# Two questions about increasing unions of compact subsets of a locally compact Hausdorff group.

I have two questions to ask related to my research.

Question 1. Let $G$ be a locally compact Hausdorff group. Is it possible that $G$ is the union of a chain of compact subsets (ordered by inclusion) of $G$?

As is well-known, ‘chain’ cannot be replaced by ‘countable chain’ as there are examples of locally compact Hausdorff groups that are not $\sigma$-compact.

Question 2. Let $G$ be as before, and suppose that $X \subseteq G$ is an open $\sigma$-finite subset. Then is there an increasing sequence of compact subsets of $G$ whose union contains $X$?

Thanks!

• I’m assuming that a Haar measure has been fixed on $G$. – Berrick Caleb Fillmore May 11 '15 at 4:38

Alright! I have managed to find answers to my questions.

Equip $(\Bbb{R},+)$ with the discrete topology $\tau_{d}$. It is clearly a locally compact Hausdorff group, and a subset of $\Bbb{R}$ is $\tau_{d}$-compact if and only if it is finite. Suppose that $\mathcal{C}$ is a chain of finite subsets of $\Bbb{R}$ ordered by inclusion, and also that $\bigcup \mathcal{C} = \Bbb{R}$. Then inductively construct an increasing sequence $(F_{n})_{n \in \Bbb{N}}$ in $\mathcal{C}$ as follows:

• Let $F_{1}$ be any element of $\mathcal{C}$.
• Suppose that $F_{n}$ has been chosen. If each element of $\mathcal{C}$ were a subset of $F_{n}$, we would never get $\bigcup \mathcal{C} = \Bbb{R}$ because $F_{n}$ is finite. Hence, there exists an element of $\mathcal{C}$ that properly contains $F_{n}$, which we fix to be $F_{n + 1}$.

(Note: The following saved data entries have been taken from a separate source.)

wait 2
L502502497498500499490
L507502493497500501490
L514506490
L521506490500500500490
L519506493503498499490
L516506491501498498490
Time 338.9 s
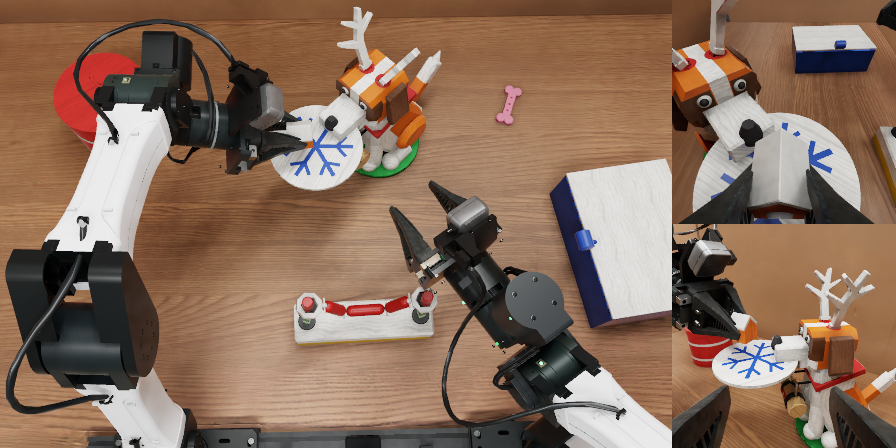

Observe that although $\displaystyle \bigcup_{n = 1}^{\infty} F_{n}$ is an infinite subset of $\Bbb{R}$, it is only countably infinite. This implies that there is an element $F$ of $\mathcal{C}$ that contains $\displaystyle \bigcup_{n = 1}^{\infty} F_{n}$, which is clearly a contradiction, for $F$ must be finite.

By the answer in this post, there exists a $\sigma$-compact open subgroup $H$ of $G$. Our claim is that $X$ intersects at most countably many cosets of $H$. Assume the contrary. Write $X = \bigcup_{k = 1}^{\infty} X_{k}$, each $X_{k}$ having finite measure. Then by the Infinite Pigeonhole Principle, $X_{k}$ intersects uncountably many cosets of $H$ for some $k \in \Bbb{N}$. As the Haar measure $\mu$ on $G$ is regular, we can find an open subset $U$ of $G$ containing $X$ such that $\mu(U) < \infty$. However, we have the following:
• $U$ intersects uncountably many cosets of $H$.
• Each coset of $H$ is an open subset of $G$.
• Every non-empty open subset of $G$ has positive (possibly infinite) measure.
It follows immediately that $\mu(U) = \infty$, which is a contradiction.